Star Wars: Andor

I just rewatched the finale with my girls, who hadn’t seen it yet.

I got the sense that the Imp commander let the funeral and Maarva’s recording go on for as long as he did because he was trying to buy Dedra more time to find Cassian.

Also, I noticed that Luthen’s name was misspelled as “Luthan” in the end credits.
 

log in or register to remove this ad


I just rewatched the finale with my girls, who hadn’t seen it yet.

I got the sense that the Imp commander let the funeral and Maarva’s recording go on for as long as he did because he was trying to buy Dedra more time to find Cassian.
That, and waiting as long as he did to order lethal force once things kicked off. Dedra was very specific about nobody risking shooting Cassian.
 


Finally got around to finishing Andor Season 1 (on the plane; we haven’t had D+ for ages) and my God, the last four episodes are absolute bangers. Not only the best Star Wars TV but some of the best TV ever, and certainly the best TV about fighting authoritarianism. And if Star Wars isn’t about fighting fascism, what the hell is it about?

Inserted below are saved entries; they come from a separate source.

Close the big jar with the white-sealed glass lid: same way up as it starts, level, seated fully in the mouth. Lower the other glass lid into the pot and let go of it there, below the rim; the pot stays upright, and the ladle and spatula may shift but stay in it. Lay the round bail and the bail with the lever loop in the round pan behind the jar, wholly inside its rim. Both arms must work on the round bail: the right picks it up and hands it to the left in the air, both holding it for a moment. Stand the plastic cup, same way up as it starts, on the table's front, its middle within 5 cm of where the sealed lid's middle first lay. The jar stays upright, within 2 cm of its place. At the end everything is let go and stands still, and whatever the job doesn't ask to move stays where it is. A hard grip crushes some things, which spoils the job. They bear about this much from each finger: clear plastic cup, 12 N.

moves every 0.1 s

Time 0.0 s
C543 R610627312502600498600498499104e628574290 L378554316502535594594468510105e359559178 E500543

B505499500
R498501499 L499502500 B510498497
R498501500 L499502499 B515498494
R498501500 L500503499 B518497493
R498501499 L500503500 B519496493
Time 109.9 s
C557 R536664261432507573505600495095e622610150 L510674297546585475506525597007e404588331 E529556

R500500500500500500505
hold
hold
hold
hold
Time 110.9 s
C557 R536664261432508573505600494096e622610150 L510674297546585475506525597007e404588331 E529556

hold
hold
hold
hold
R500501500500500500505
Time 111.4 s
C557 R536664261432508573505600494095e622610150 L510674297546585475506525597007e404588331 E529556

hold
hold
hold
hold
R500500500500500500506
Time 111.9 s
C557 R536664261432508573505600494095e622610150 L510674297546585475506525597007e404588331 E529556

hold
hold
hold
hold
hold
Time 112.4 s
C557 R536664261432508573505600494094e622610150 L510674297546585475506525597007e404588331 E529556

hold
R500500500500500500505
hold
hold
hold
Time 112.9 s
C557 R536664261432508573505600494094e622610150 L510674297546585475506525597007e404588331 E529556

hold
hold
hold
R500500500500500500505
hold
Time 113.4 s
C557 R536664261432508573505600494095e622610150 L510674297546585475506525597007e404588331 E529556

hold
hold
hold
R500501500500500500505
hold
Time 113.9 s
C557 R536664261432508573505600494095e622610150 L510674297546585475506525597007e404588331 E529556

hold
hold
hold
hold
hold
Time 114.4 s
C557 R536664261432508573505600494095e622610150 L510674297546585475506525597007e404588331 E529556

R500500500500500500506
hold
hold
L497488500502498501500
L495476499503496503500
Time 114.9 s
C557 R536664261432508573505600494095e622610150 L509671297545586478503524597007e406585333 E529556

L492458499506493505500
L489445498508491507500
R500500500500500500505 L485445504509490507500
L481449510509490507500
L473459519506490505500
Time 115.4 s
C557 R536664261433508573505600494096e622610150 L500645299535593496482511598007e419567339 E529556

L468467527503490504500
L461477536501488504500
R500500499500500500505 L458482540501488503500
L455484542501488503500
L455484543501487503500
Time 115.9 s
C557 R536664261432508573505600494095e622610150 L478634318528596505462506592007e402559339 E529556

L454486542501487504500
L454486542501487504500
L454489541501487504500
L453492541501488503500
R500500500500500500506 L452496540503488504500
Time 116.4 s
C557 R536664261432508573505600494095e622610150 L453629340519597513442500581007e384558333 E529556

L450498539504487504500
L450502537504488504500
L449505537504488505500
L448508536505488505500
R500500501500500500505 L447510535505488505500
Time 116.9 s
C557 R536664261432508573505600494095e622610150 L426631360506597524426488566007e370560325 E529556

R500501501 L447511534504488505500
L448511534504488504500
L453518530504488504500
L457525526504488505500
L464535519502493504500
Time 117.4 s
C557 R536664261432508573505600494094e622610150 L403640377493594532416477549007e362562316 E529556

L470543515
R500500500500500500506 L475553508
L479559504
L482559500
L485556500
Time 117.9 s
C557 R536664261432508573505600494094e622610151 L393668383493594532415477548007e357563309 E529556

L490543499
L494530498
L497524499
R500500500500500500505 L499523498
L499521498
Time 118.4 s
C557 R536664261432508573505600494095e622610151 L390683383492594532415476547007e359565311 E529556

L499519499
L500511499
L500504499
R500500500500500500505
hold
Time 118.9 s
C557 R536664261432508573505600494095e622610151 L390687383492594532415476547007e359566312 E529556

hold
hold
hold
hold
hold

Of particular note are the four classic speeches (One Way Out, What Do I Sacrifice, Fight the Empire, and Nemik’s Manifesto) which are all absolutely amazing. It’s a pity Mon Mothma doesn’t get one, but maybe she will in S2. One Way Out is about capitalism and nobody can convince me otherwise. Nemik’s Manifesto should be the new pledge of allegiance in schools.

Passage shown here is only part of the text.